Analysis of the Very Inner Milky Way Dark Matter Distribution and Gamma-Ray Signals
V. Gammaldi, V. Avila-Reese, O. Valenzuela, A. X. Gonzalez-Morales

TL;DR
This paper investigates whether dark matter annihilation could explain gamma-ray signals from the Galactic Center, considering various density profiles and effects like black hole spikes and star scattering.
Contribution
It evaluates the impact of different dark matter density profiles and black hole effects on gamma-ray signals, offering new insights into the Galactic Center's dark matter distribution.
Findings
Dark matter spikes can enhance gamma-ray flux to match observations.
Certain density profiles explain the gamma-ray spectral cutoff.

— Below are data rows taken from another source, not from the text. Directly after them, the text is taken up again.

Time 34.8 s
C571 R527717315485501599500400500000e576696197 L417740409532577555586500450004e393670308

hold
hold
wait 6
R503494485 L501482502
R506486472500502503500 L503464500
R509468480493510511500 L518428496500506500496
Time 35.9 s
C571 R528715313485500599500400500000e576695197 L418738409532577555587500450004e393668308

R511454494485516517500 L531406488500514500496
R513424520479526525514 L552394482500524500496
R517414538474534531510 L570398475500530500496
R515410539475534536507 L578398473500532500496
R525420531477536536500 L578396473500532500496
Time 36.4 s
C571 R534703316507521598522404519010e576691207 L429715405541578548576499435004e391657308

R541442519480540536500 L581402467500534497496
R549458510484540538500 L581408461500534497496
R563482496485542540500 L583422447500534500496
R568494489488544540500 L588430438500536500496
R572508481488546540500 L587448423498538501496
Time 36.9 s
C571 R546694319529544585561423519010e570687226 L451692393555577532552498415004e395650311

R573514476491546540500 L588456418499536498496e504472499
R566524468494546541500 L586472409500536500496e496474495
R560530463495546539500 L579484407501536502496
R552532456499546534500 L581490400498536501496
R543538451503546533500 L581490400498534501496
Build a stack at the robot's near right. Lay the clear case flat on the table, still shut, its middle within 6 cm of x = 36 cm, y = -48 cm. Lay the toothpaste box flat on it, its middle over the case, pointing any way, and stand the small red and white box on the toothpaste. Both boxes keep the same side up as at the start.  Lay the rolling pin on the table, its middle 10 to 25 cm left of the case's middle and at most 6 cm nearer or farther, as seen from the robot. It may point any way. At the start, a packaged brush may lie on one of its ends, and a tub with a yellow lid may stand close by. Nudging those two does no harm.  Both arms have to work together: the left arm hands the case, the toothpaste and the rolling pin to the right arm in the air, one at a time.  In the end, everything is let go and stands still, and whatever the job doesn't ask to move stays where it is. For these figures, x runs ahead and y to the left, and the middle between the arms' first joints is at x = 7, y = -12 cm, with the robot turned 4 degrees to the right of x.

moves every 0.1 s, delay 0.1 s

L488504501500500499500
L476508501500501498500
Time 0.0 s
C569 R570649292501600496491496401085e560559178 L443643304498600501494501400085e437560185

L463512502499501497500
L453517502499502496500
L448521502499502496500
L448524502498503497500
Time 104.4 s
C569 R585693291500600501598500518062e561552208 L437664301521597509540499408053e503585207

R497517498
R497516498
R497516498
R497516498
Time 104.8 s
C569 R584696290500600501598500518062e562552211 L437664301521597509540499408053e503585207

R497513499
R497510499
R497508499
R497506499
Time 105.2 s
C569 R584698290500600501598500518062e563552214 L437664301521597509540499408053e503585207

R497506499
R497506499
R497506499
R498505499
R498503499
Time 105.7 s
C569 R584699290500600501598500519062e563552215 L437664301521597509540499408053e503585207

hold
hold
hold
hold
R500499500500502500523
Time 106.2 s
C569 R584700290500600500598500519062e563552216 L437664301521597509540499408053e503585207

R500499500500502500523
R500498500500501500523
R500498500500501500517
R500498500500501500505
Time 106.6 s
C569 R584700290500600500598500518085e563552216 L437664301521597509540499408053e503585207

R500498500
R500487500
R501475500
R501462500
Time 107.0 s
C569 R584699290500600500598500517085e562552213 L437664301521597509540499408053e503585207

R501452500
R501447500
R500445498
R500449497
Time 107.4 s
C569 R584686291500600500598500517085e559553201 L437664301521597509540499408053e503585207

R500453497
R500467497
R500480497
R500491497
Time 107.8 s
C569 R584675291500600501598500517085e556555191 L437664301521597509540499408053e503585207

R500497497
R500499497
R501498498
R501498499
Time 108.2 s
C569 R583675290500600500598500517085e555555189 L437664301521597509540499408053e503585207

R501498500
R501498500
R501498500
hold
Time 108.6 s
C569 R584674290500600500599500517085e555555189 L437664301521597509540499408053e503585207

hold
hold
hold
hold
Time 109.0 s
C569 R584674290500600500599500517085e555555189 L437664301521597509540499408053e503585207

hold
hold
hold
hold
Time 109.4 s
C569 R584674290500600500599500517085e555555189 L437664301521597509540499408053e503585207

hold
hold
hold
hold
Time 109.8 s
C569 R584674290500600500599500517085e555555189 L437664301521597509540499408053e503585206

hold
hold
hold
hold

Black hole effects influence the spatial distribution of gamma-ray signals.
Abstract
We analyze the possibility that the HESS gamma-ray source at the Galactic Center could be explained as the secondary flux produced by annihilation of TeV Dark Matter (TeVDM) particles with locally enhanced density, in a region spatially compatible with the HESS observations themselves. We study the inner 100 pc considering (i) the extrapolation of several density profiles from state-of-the-art N-body + Hydrodynamics simulations of Milky Way-like galaxies, (ii) the DM spike induced by the black hole, and (iii) the DM particles scattering off by bulge stars. We show that in some cases the DM spike may provide the enhancement in the flux required to explain the cut-off in the HESS J1745-290 gamma-ray spectra as TeVDM. In other cases, it may helps to describe the spatial tail reported by HESS II at angular scales < 0.54 degrees towards Sgr A.